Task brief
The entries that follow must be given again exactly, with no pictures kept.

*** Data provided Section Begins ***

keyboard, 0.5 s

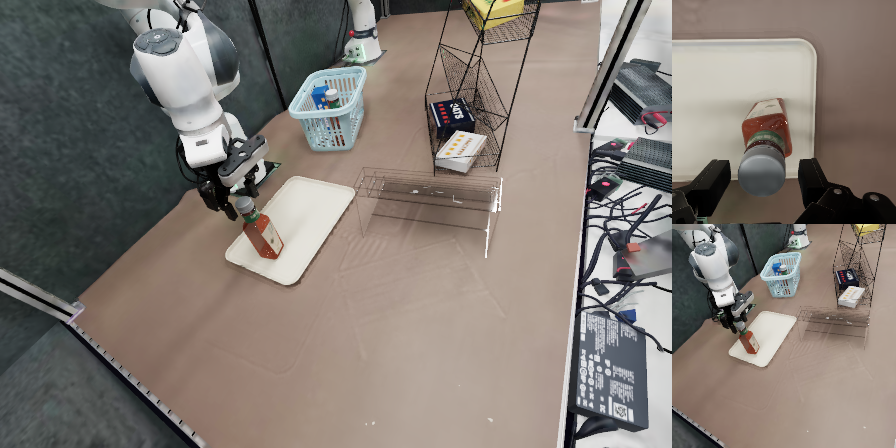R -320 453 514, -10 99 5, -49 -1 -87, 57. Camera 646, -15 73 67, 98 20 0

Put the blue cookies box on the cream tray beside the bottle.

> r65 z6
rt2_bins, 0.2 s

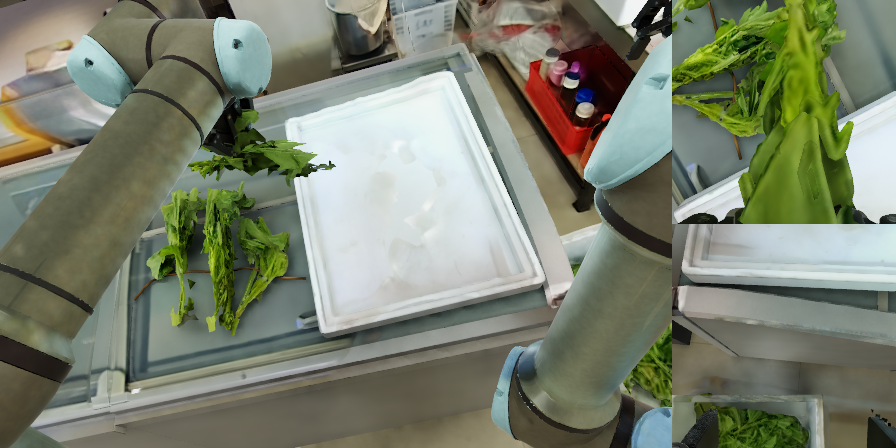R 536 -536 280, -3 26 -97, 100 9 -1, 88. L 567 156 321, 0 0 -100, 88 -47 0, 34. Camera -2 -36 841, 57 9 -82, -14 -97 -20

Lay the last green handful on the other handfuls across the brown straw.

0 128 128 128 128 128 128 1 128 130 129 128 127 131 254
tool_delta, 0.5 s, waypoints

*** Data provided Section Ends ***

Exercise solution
keyboard, 0.5 s

R -320 453 514, -10 99 5, -49 -1 -87, 57. Camera 646, -15 73 67, 98 20 0

Put the blue cookies box on the cream tray beside the bottle.

> r65 z6
rt2_bins, 0.2 s

R 536 -536 280, -3 26 -97, 100 9 -1, 88. L 567 156 321, 0 0 -100, 88 -47 0, 34. Camera -2 -36 841, 57 9 -82, -14 -97 -20

Lay the last green handful on the other handfuls across the brown straw.

0 128 128 128 128 128 128 1 128 130 129 128 127 131 254
tool_delta, 0.5 s, waypoints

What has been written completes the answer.